Dans un hôtel de banlieue, classe, luxueux, impersonnel et sinistre, nous suivons un séminaire de trois jours de préparation intensive aux concours d'entrée en école de commerce. Quelques dizaines de jeunes gens, à peine sortis de l'adolescence, viennent y entendre la plus pure langue de bois du libéralisme « à l'américaine », préparation psychologique à la vie en entreprise ou c'est « cool » d'être « manager » et de se faire « un maximum » de pognon. Qu'est-ce que l'on ne sacrifierait pas au dieu argent ! Et en plus il faut aimer ça pour ne pas ressembler à ces masses de pauvres types qui prennent le métro tous les matins avec leur regards vides, aussi vides que leurs comptes en banque. Mais je m'égare, je m'irrite, je m'énerve. Le film.
La grande question que l'on s'est posé en ressortant de la séance, c'était de savoir comment cela avait été tourné. La caméra est au cœur de l'action, du discours. Face aux stagiaires comme face aux intervenants. Fixe la plupart du temps, à la fois évidente et discrète. Impersonnelle à la limite. La photographie aussi est très neutre, bien dans les tons de décoration (si l'on peut dire) de ces endroits normés : bleuté, grisé, brun - crème. Le film laisse parler tous ces gens très bavards. Pas de commentaire. Le propos du film émerge du montage, superbe travail de mise en correspondance des paroles, des idées, des regards et des attitudes. Les réalisateurs observent leur petit monde comme on filmerait une tribu de babouins ou une colonie de pingouins, avec la même distance. Il s'en dégage une sacrée force comique, comme pour les singes ou les palmipèdes. Vu à cette distance, ils sont ridicules, trop énormes pour être vrais. Mais ce sont des hommes et des femmes bien sûr, alors le rire (on a rit beaucoup lors de cette séance au festival du Cinéma Brut) s'étrangle. Et puis l'on se rend compte qu'ils parlent de nous et c'est l'horreur qui devient le sentiment dominant. Comme lorsque l'intervenant principal, un poème celui-là avec son pull noué autour des épaules, explique comment on fait du dégraissage en entreprise à coup de touche [Suppr] sur un tableur excel. Et surtout sans états d'âme, hein les petits.
Horreur et colère. On a invectivé l'écran plus d'une fois lors de cette séance au festival du Cinéma Brut. Cela ne sert à rien mais cela défoule.

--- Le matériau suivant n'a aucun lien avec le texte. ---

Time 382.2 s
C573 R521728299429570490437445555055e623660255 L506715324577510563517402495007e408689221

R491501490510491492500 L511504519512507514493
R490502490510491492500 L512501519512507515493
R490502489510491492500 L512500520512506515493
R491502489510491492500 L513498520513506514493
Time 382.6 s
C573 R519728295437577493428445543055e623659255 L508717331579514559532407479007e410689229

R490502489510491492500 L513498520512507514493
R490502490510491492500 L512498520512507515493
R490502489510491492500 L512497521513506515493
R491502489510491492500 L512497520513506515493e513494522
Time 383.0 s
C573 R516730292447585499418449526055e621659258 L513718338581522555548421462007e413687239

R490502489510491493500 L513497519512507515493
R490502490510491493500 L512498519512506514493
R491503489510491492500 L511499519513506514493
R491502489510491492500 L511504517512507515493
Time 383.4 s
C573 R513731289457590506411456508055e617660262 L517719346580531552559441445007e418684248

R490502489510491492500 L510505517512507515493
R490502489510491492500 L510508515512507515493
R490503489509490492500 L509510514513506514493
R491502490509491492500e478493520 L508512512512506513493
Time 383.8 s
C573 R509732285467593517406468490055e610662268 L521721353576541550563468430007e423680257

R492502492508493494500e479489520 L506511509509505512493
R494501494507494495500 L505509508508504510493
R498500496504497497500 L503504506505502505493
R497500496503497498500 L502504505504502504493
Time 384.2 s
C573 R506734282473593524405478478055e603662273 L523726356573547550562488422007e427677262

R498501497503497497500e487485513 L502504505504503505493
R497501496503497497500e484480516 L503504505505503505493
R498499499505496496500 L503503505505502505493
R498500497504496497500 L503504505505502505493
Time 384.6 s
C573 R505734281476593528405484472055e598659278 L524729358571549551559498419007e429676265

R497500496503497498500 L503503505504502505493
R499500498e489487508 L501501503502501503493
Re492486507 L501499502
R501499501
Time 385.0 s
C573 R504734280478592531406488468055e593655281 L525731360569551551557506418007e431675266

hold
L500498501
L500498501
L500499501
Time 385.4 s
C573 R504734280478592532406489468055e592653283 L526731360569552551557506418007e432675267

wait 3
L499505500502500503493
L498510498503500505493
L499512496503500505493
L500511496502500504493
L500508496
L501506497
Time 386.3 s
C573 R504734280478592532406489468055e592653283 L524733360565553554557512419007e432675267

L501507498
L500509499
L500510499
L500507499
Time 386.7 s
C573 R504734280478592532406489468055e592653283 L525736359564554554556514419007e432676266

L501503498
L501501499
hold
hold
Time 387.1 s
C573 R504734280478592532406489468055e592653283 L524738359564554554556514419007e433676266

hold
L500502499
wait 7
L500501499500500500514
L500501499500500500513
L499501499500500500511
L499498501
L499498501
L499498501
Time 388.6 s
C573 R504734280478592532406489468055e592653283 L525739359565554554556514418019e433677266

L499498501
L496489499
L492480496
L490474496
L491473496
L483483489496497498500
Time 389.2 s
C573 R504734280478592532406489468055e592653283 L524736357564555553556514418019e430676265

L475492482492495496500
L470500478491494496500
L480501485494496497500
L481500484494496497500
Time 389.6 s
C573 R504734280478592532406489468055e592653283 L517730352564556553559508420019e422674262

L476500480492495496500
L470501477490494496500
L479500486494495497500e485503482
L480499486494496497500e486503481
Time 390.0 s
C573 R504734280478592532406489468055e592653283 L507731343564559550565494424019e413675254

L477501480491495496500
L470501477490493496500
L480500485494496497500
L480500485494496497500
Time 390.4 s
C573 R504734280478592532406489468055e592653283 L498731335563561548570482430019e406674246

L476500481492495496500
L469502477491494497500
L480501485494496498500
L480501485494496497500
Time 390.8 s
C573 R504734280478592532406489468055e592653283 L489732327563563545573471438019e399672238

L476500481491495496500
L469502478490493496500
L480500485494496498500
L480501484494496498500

Alors, oui, la question du tournage c'est comment le film a été fait. Comment Boris Carré et François-Xavier Drouet ont eu l'autorisation de filmer tout ceci comme cela et qu'est-ce que les organisateurs en ont pensé du résultat final ? J'ai eu la désagréable impression que les réalisateurs avaient eu toutes les autorisation nécessaires sans problème mais encore que le film avait plu à ses personnages. Après tout, les intervenants et le jury semblent fermement convaincus de leurs valeurs (pourquoi non ? ) et les petits apprentis ont la foi du charbonnier. Ils sont d'ailleurs touchants parfois avec leurs expression encore enfantines. C'est peut être là le plus grand scandale, comment cette mentalité de la gagne, des affaires à tout prix, salit tout ce qu'elle touche jusqu'à l'enfance. Rien, je crois, ne l'a autant mis hors de moi que ce pauvre garçon qui utilise le fait de s'être occupé de sa petite sœur (ses parents sont morts ou un truc dans le genre) pour montrer qu'il sait « gérer une situation », « manager » et « prendre ses responsabilités ». Pauvre gosse.
L'initiation est un film excellent pour aider à comprendre le monde dans lequel nous vivons et la bande de dangereux maniaques qui nous dirige. On entre en profondeur dans leur processus de pensée et cela donne, comme écrivait l'autre, envie de
Chercher sur la terre un endroit écarté
Où d'être homme d'honneur on ait la liberté.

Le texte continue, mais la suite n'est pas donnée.